Allain Bougrain Dubourg

Le CESE a, en septembre dernier, adopté un avis permettant de faire un bilan de la loi pour la reconquête de la biodiversité, de la nature et des paysages. Il est écrit que «Globalement, au vu des données disponibles, le CESE constate, que non seulement la « reconquête » n’est pas amorcée mais qu’au contraire le déclin se poursuit, les outils créés par la loi étant demeurés, à ce jour, largement virtuels. ». Allain Bougrain Dubourg en a été un des deux rapporteurs

1) Quelles sont selon-vous les principales insuffisances dans la mise en œuvre de cette loi?

La loi ne démérite pas. On peut même considérer qu’elle a enrichi les textes règlementaires qui faisaient défaut depuis… 1976, première grande loi de protection de la nature. De là à la nommer « loi pour la reconquête de la biodiversité, de la nature et des paysages », c’est avoir fait preuve à l’époque non pas d’ambition, mais de prétention. Chacun savait, en effet, que la reconquête ne serait pas au rendez-vous et c’est ce que l’on vérifie malheureusement quatre ans plus tard. Pire, on n’a pas stabilisé le déclin qui continue de s’aggraver. Au regard du titre de la loi, on assiste donc à un échec. Cela dit, le constat ne signifie pas la médiocrité des textes. En fait,l’outil est bon mais l’exécutif n’a pas su ou, pire, pas voulu, s’en servir comme il conviendrait. Tout au long de nos travaux, nous avons constaté des faiblesses (le mot est pudique!) dans la mise en œuvre de la loi. C’est d’autant plus regrettable que la loi a représenté un travail considérable qui s’est étalé sur près de 2 ans ½ afin de produire 174 articles. Faute de pouvoir analyser cette somme de textes, nous avons choisi de nous concentrer sur la séquence ERC (éviter, réduire, compenser) , sur l’artificialisation des sols, sur l’accès aux ressources génétiques et le partage des avantages et enfin sur la gouvernance.

2) Que préconise le CESE pour renverser cette donne ?

Très franchement, il faut un changement radical de paradigme si l’on veut inverser la tendance actuelle. Cela demandera du courage et de la détermination mais c’est la seule voie envisageable. Le récent rapport de l’Union Européenne, comme le bilan de l’IPBES, soulignent, en substance, qu’il faut impérativement revisiter l’agriculture intensive et son cortège chimique, ce qui paradoxalement, ne semble pas être suffisamment pris en compte dans l’élaboration de la future PAC. La situation d’une artificialisation galopante est également très préoccupante. Elle représente jusqu’à 60 000 hectares de béton et d’asphalte qui rongent, chaque année, les terres agricoles et naturelles. Le rythme n’est pas durable. Conscient de la situation, le Ministère de la Transition Ecologique semble faire de ce dossier une priorité et c’est une bonne chose. L’assèchement des zones humides, les espèces invasives, les pollutions multiples et évidemment le réchauffement climatique s’ajoutent à la pression qui affecte la biodiversité aujourd’hui. Le chantier est considérable.

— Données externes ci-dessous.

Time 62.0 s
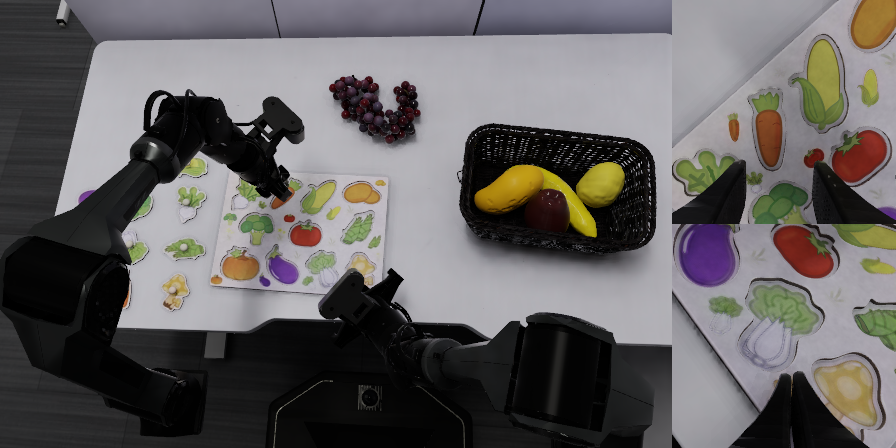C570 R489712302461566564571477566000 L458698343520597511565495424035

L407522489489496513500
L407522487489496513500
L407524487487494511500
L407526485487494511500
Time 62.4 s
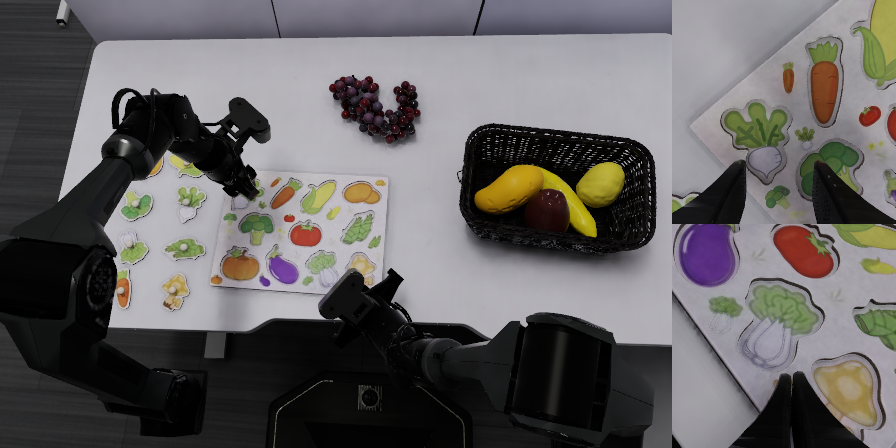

3) Quels sont les leviers possibles en terme de gouvernance ?

Si la question climatique est rentrée dans les consciences, il semble que le déclin du vivant ne soit pas encore perçu comme il conviendrait. Pourtant, il est avéré que 40 % de l’économie mondiale repose sur les services rendus pas la nature (pollinisation, forêts, ressources halieutiques, santé, tourisme, etc…). Or, ces services sont en déclin de 60 % ! C’est, par ailleurs, une certaine forme de maltraitance de la nature qui a conduit à la Covid 19. On voit donc l’importance de la biodiversité (sans compter que nous avons aussi un devoir éthique à son égard …). Les leviers d’actions appartiennent prioritairement à l’état et aux collectivités (les citoyens peuvent directement agir contre les gaz à effet de serre, cela paraît beaucoup moins facile pour la biodiversité). Au niveau de l’état, nous recommandons de renforcer les compétences biodiversité du Conseil de Défense Ecologique et de rapprocher le GIEC et l’IPBES pour qu’ils réalisent un rapport commun sur la biodiversité. Il faut, par ailleurs, orchestrer une coordination plus efficace entre les objectifs nationaux et les actions des territoires. Une partie de la taxe d’aménagement des espaces naturels sensibles pourraient y contribuer, notamment en soutenant les régions qui ont initié des agences régionales de la biodiversité. Il faut également espérer que l’Office Français de la Biodiversité puisse s’épanouir avec les moyens conséquents à lui attribuer. L’éducation et le soutien aux associations de protection de la nature et à la recherche contribueront également à la résilience. La stratégie pour la biodiversité qui se dessine pour les années à venir pourrait être porteuse de l’ambition qui s’impose aujourd’hui.